Le plutonium-239 est le noyau qui produit le plus de neutrons secondaires : 2,91 en moyenne par fission, 2,30 par capture. L’uranium-235 en produit 2,47 et l’uranium-233 2,55. Le nombre de neutrons disponibles pour de nouvelles fissions dépend de l’abondance des noyaux fissiles et des pertes dues aux neutrons capturés sans produire de fission et ceux qui quittent le cœur du réacteur ou sont piégés par d’autres noyaux.

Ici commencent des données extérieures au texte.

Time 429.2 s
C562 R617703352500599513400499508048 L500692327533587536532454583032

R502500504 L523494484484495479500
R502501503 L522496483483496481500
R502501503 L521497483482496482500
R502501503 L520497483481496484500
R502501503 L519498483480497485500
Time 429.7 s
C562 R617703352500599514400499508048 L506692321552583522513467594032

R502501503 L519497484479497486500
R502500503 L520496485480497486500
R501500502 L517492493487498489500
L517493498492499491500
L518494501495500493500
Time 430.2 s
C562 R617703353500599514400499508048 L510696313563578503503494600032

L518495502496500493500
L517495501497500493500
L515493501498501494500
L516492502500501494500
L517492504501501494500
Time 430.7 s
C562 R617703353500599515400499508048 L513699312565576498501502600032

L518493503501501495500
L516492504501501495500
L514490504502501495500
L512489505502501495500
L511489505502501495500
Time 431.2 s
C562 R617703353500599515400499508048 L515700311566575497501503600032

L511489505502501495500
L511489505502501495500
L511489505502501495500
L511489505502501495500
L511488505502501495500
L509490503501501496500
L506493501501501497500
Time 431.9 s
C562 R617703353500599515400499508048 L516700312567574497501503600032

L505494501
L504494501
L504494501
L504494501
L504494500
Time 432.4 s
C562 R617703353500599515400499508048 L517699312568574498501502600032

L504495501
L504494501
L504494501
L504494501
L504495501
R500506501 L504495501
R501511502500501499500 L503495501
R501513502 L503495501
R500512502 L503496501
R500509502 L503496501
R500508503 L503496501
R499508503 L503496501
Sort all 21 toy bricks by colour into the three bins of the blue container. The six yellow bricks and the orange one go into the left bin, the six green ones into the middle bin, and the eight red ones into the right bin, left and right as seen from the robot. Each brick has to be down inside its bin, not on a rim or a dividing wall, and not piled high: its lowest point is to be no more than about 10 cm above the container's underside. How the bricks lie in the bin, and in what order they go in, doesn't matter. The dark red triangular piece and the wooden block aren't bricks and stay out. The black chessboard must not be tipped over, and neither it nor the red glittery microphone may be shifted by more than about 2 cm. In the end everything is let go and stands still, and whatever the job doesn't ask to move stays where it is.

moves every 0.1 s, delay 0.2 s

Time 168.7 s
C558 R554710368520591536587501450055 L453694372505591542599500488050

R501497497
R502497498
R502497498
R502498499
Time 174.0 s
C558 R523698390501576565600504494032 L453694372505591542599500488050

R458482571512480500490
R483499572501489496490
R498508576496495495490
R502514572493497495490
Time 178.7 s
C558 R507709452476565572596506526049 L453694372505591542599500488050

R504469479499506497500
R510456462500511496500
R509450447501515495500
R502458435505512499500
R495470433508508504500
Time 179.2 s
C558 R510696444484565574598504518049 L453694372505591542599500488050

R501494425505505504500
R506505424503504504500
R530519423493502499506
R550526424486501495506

Quand le nombre de neutrons « relayeurs » devient supérieur à un, une réaction en chaîne se développe d’une manière explosive. La fission ne concerne plus des noyaux individuels mais une fraction importante de la matière fissile. Les énergies mises en jeu dans les phénomènes nucléaires étant des dizaines de millions de fois celles des phénomènes chimiques, l’explosion dégage une énergie énorme à l’échelle humaine.
Il faut donc maîtriser la capture des neutrons pour contrôler « à petit feu » la réaction dans les réacteurs nucléaires. Le fonctionnement d’un réacteur utilisant l’uranium naturel est délicat, car ce dernier ne contient qu’une faible proportion – 0,70 % – d’uranium-235 fissile. On a généralement recours à des procédés de séparation isotopique pour enrichir la proportion d’uranium-235 de 0,70 % à 3,5 %. Ceci permet de l’utiliser dans des réacteurs à eau pressurisée qui sont les plus répandus à l’heure actuelle.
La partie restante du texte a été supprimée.